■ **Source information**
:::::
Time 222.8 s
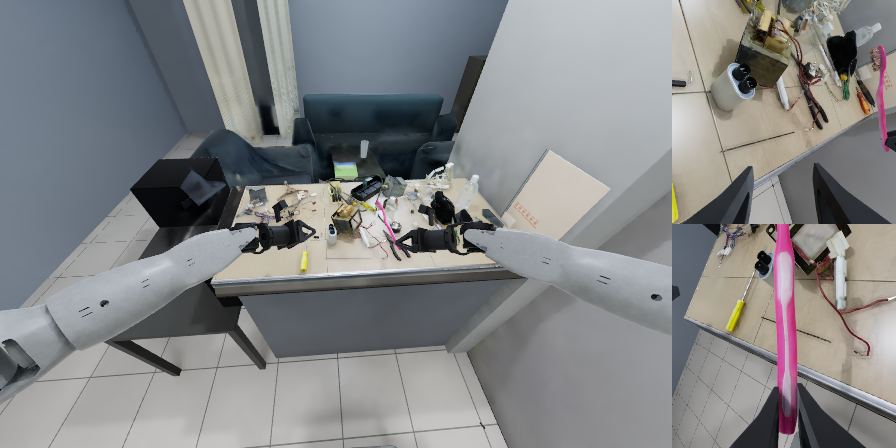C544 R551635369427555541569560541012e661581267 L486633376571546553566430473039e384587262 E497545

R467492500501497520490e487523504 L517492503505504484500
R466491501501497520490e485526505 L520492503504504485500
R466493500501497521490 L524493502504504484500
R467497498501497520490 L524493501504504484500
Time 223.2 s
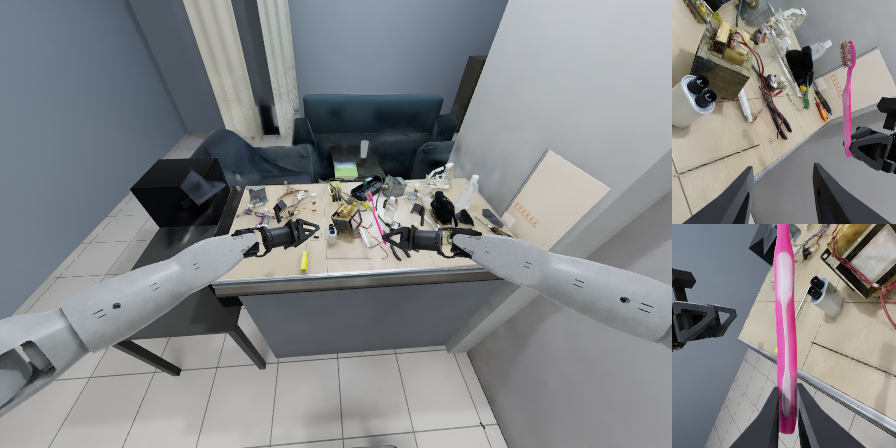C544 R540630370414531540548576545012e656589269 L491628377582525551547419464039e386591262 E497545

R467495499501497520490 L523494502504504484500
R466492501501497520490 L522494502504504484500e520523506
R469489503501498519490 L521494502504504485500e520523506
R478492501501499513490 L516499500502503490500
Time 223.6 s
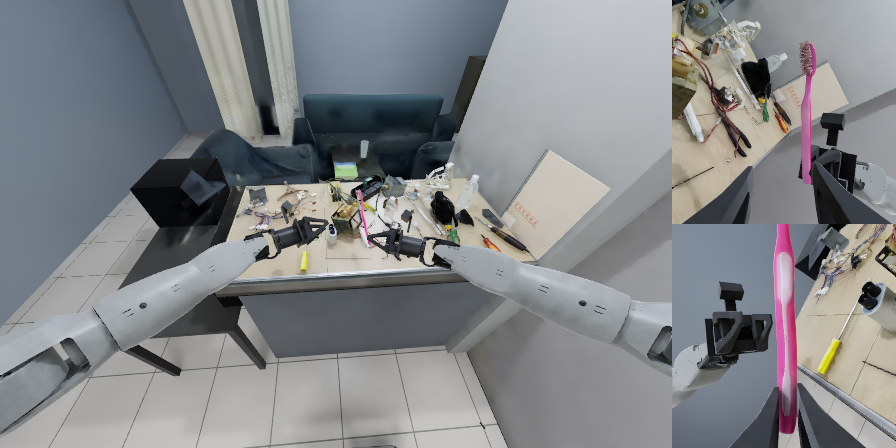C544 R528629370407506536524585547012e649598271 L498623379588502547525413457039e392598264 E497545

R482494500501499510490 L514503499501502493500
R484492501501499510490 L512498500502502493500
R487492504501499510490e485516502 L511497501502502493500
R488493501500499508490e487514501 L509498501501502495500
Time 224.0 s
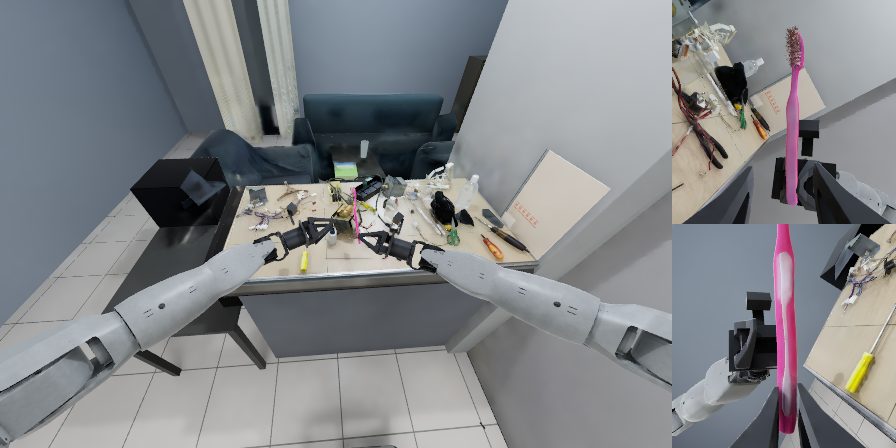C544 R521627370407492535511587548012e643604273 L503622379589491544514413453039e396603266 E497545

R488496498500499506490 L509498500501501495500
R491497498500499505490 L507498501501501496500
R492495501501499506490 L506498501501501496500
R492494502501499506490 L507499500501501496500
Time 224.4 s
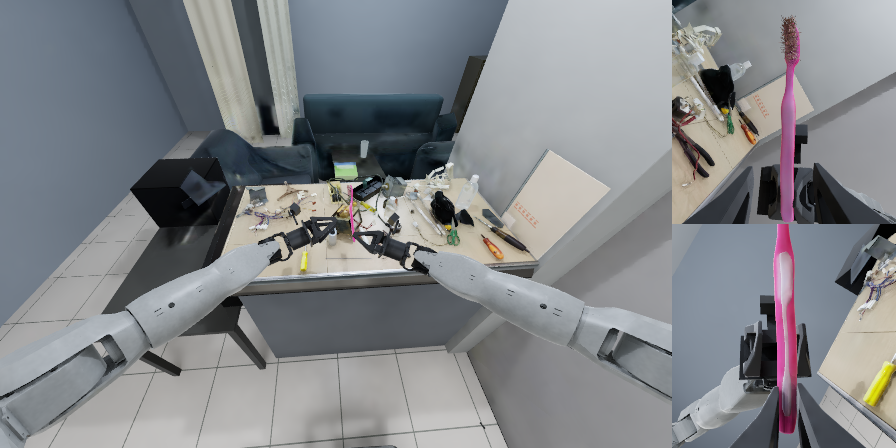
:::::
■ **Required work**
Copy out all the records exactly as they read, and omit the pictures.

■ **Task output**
Time 222.8 s
C544 R551635369427555541569560541012e661581267 L486633376571546553566430473039e384587262 E497545

R467492500501497520490e487523504 L517492503505504484500
R466491501501497520490e485526505 L520492503504504485500
R466493500501497521490 L524493502504504484500
R467497498501497520490 L524493501504504484500
Time 223.2 s
C544 R540630370414531540548576545012e656589269 L491628377582525551547419464039e386591262 E497545

R467495499501497520490 L523494502504504484500
R466492501501497520490 L522494502504504484500e520523506
R469489503501498519490 L521494502504504485500e520523506
R478492501501499513490 L516499500502503490500
Time 223.6 s
C544 R528629370407506536524585547012e649598271 L498623379588502547525413457039e392598264 E497545

R482494500501499510490 L514503499501502493500
R484492501501499510490 L512498500502502493500
R487492504501499510490e485516502 L511497501502502493500
R488493501500499508490e487514501 L509498501501502495500
Time 224.0 s
C544 R521627370407492535511587548012e643604273 L503622379589491544514413453039e396603266 E497545

R488496498500499506490 L509498500501501495500
R491497498500499505490 L507498501501501496500
R492495501501499506490 L506498501501501496500
R492494502501499506490 L507499500501501496500
Time 224.4 s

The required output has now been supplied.